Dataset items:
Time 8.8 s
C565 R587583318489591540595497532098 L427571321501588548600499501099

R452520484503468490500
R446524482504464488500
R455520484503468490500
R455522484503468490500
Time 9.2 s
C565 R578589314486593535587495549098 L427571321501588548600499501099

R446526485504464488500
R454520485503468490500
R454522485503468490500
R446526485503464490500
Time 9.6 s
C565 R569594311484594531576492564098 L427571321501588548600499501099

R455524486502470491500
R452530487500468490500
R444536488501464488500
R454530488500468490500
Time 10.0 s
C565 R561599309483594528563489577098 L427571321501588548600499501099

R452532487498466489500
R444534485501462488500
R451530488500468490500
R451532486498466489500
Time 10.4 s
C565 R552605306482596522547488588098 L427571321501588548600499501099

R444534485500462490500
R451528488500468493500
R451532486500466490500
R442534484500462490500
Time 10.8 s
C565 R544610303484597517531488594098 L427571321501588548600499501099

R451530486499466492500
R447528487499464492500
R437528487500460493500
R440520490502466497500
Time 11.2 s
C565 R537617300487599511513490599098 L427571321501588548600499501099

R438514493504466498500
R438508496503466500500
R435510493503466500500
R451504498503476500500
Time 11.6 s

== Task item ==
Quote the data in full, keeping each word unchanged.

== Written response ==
Time 8.8 s
C565 R587583318489591540595497532098 L427571321501588548600499501099

R452520484503468490500
R446524482504464488500
R455520484503468490500
R455522484503468490500
Time 9.2 s
C565 R578589314486593535587495549098 L427571321501588548600499501099

R446526485504464488500
R454520485503468490500
R454522485503468490500
R446526485503464490500
Time 9.6 s
C565 R569594311484594531576492564098 L427571321501588548600499501099

R455524486502470491500
R452530487500468490500
R444536488501464488500
R454530488500468490500
Time 10.0 s
C565 R561599309483594528563489577098 L427571321501588548600499501099

R452532487498466489500
R444534485501462488500
R451530488500468490500
R451532486498466489500
Time 10.4 s
C565 R552605306482596522547488588098 L427571321501588548600499501099

R444534485500462490500
R451528488500468493500
R451532486500466490500
R442534484500462490500
Time 10.8 s
C565 R544610303484597517531488594098 L427571321501588548600499501099

R451530486499466492500
R447528487499464492500
R437528487500460493500
R440520490502466497500
Time 11.2 s
C565 R537617300487599511513490599098 L427571321501588548600499501099

R438514493504466498500
R438508496503466500500
R435510493503466500500
R451504498503476500500
Time 11.6 s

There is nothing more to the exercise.